The process, step by step
- Offer and purchase-sale option. An agreement is signed setting price, timelines, and conditions, usually with an initial deposit.
- Due diligence. The attorney verifies the registry study, the cadastral survey plan, land uses, water availability, possible easements, and that taxes are current. (For this property, the cadastral survey plan, registry study, and land-use certification are already in place, which speeds up this step.)
- Escrow. For a foreign buyer without a local account, the usual tool is an escrow agent authorized by SUGEF, which holds the funds and verifies their source (anti-money-laundering compliance).
- Closing and deed. In Costa Rica, the notary is always an attorney; they draft the transfer deed the parties sign at closing.
- Registration. The notary files and registers the deed with the National Registry. The Registry will not register the transfer if taxes are unpaid or if the seller's municipal tax is not current.
Closing costs (approximate)
Fees are the same for foreigners and nationals, and are calculated on the higher of the sale price or the registered fiscal value:
- Transfer tax: 1.5%.
- Registration stamps and fees: approximately 0.8%.

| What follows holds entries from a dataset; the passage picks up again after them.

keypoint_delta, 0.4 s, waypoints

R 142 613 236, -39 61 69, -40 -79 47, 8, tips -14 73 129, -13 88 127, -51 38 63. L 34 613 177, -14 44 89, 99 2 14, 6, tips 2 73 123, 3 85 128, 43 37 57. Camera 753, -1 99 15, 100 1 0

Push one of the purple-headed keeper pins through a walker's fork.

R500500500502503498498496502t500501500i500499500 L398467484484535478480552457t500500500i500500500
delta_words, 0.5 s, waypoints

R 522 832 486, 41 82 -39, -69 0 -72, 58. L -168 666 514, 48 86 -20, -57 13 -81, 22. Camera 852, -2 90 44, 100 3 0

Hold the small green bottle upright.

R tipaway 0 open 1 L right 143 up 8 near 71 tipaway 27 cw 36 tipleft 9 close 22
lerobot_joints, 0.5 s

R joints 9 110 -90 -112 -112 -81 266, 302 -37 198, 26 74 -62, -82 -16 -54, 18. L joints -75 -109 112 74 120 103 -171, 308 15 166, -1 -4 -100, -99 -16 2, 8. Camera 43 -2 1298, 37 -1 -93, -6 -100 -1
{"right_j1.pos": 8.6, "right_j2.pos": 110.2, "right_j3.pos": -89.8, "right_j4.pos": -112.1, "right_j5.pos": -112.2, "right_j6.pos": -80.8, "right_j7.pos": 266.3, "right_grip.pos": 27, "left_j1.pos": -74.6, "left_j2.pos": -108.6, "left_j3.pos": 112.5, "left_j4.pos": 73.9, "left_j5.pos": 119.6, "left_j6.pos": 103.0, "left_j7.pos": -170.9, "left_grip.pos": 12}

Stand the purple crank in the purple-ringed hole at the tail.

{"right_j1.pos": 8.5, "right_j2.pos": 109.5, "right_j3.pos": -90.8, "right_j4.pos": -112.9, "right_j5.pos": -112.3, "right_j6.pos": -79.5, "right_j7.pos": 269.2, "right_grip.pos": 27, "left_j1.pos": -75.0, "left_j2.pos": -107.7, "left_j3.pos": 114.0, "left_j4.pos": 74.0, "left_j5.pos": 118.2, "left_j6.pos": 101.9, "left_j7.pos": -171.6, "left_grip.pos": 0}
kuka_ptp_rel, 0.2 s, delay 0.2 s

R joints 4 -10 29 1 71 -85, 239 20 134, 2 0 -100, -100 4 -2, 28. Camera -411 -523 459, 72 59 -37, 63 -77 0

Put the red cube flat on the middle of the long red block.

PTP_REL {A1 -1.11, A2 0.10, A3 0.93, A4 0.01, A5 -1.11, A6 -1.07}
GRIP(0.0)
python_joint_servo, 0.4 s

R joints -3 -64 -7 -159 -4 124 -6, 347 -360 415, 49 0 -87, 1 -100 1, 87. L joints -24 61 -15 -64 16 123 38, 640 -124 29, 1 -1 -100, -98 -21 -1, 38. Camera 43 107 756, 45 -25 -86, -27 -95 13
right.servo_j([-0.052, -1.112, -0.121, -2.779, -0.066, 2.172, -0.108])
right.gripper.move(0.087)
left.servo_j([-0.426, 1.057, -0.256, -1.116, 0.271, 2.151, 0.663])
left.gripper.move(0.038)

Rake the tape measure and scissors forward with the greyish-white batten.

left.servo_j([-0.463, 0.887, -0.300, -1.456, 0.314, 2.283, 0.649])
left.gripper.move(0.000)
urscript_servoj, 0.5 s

- Notary/legal fees: around 1.25% (per the official schedule) + 13% VAT.
- Estimated total: on the order of 3.5% to 4% of the price (can reach 5% with escrow and other items).

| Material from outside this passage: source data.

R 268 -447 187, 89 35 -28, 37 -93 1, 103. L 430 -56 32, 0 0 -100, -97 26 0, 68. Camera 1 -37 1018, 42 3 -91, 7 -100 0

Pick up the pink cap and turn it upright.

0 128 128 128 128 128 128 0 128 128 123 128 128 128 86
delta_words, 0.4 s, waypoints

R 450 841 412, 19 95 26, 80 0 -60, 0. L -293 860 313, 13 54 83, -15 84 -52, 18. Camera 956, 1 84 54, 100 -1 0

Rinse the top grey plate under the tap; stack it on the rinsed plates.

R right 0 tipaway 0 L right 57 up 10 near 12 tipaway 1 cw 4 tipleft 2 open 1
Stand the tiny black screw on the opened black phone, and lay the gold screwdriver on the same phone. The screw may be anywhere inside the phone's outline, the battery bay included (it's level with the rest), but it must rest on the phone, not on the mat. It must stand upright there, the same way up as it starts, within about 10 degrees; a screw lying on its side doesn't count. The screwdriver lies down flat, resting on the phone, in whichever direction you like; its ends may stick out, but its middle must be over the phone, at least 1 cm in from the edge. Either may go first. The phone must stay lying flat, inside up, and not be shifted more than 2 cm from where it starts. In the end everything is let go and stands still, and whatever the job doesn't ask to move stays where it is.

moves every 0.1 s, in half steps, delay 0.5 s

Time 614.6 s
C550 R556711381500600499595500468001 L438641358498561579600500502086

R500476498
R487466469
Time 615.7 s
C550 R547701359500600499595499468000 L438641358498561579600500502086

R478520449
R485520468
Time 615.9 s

- Real estate commission: around 5% + VAT, usually paid by the seller.
By custom the buyer assumes the closing costs, though their allocation can be negotiated.
Taxes as an owner
- Property tax: 0.25% per year of the registered value, paid to the municipality.
- Luxury home ("solidarity") tax: applies only to homes whose construction value exceeds a threshold set by the Treasury (in 2025, around ₡148 million / ~US$275,000). It does not apply to undeveloped land.
- Capital gains (on a future sale): 15% on the gain, in force since 2019, with certain exceptions.
The notary and registry transparency
Costa Rica has a single public National Registry: a good attorney can verify a parcel's ownership history, liens, and limitations in minutes. That transparency, together with predictable taxes, is part of what makes the market attractive and safe for the foreign investor.
Practical recommendations
- Work with a licensed Costa Rican attorney and notary experienced in transactions with foreigners.
- Do full due diligence; don't rush the process. This is exactly what the data room is built to support.
- Always use escrow to handle funds.
- Define the ownership structure (personal name vs. company) with your advisor, considering your tax and immigration goals.
And residency?
A purchase of a certain amount can also open the door to residency: Law 9996 allows applicants to qualify for residency by investment with a minimum of US$150,000. See the Costa Rica page for details.
This guide is general information and does not replace advice from a Costa Rican attorney or tax advisor. Amounts and percentages may change; confirm them before any transaction.